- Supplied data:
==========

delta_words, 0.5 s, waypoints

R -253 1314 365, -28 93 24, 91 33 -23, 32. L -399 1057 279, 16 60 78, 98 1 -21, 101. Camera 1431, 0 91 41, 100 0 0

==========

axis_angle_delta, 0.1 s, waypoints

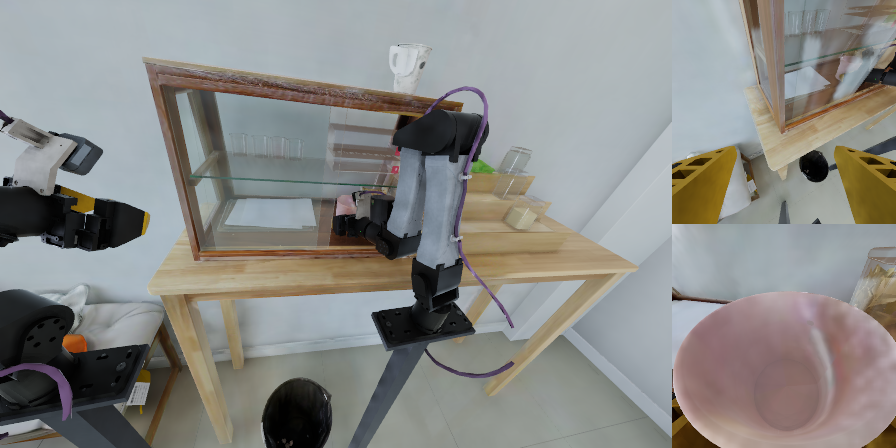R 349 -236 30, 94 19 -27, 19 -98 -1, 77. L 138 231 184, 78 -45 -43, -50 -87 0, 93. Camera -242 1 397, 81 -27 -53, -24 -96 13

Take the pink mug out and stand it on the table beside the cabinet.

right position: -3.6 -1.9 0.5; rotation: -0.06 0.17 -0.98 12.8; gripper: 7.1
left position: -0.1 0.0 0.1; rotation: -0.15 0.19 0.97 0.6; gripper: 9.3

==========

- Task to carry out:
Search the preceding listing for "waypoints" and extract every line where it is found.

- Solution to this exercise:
delta_words, 0.5 s, waypoints
axis_angle_delta, 0.1 s, waypoints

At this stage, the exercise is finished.